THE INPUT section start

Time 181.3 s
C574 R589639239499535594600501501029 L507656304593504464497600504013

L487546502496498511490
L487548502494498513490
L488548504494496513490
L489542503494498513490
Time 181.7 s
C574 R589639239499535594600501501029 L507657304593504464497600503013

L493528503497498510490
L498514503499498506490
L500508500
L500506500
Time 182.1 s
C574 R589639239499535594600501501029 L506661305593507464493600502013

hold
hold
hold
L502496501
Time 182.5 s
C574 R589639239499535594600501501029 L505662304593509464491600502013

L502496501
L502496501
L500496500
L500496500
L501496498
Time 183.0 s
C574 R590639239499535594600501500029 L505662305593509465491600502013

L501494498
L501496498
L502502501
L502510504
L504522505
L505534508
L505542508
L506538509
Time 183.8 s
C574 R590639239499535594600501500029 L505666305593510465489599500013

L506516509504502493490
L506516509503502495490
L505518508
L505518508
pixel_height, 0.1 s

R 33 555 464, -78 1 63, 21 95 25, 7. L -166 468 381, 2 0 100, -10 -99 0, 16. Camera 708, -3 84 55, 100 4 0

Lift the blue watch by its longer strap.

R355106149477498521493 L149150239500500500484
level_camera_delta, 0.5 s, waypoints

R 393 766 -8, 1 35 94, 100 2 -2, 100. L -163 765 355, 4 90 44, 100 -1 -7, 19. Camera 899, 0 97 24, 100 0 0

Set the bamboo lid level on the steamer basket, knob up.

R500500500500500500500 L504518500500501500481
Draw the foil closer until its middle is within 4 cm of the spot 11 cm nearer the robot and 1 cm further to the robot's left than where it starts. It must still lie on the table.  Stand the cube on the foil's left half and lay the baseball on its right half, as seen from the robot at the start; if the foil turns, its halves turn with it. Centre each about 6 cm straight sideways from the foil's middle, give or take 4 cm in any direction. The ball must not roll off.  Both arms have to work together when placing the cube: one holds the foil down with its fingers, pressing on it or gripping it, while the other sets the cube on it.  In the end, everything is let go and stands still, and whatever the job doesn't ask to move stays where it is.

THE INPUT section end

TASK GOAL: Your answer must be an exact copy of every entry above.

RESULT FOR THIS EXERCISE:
Time 181.3 s
C574 R589639239499535594600501501029 L507656304593504464497600504013

L487546502496498511490
L487548502494498513490
L488548504494496513490
L489542503494498513490
Time 181.7 s
C574 R589639239499535594600501501029 L507657304593504464497600503013

L493528503497498510490
L498514503499498506490
L500508500
L500506500
Time 182.1 s
C574 R589639239499535594600501501029 L506661305593507464493600502013

hold
hold
hold
L502496501
Time 182.5 s
C574 R589639239499535594600501501029 L505662304593509464491600502013

L502496501
L502496501
L500496500
L500496500
L501496498
Time 183.0 s
C574 R590639239499535594600501500029 L505662305593509465491600502013

L501494498
L501496498
L502502501
L502510504
L504522505
L505534508
L505542508
L506538509
Time 183.8 s
C574 R590639239499535594600501500029 L505666305593510465489599500013

L506516509504502493490
L506516509503502495490
L505518508
L505518508
pixel_height, 0.1 s

R 33 555 464, -78 1 63, 21 95 25, 7. L -166 468 381, 2 0 100, -10 -99 0, 16. Camera 708, -3 84 55, 100 4 0

Lift the blue watch by its longer strap.

R355106149477498521493 L149150239500500500484
level_camera_delta, 0.5 s, waypoints

R 393 766 -8, 1 35 94, 100 2 -2, 100. L -163 765 355, 4 90 44, 100 -1 -7, 19. Camera 899, 0 97 24, 100 0 0

Set the bamboo lid level on the steamer basket, knob up.

R500500500500500500500 L504518500500501500481
Draw the foil closer until its middle is within 4 cm of the spot 11 cm nearer the robot and 1 cm further to the robot's left than where it starts. It must still lie on the table.  Stand the cube on the foil's left half and lay the baseball on its right half, as seen from the robot at the start; if the foil turns, its halves turn with it. Centre each about 6 cm straight sideways from the foil's middle, give or take 4 cm in any direction. The ball must not roll off.  Both arms have to work together when placing the cube: one holds the foil down with its fingers, pressing on it or gripping it, while the other sets the cube on it.  In the end, everything is let go and stands still, and whatever the job doesn't ask to move stays where it is.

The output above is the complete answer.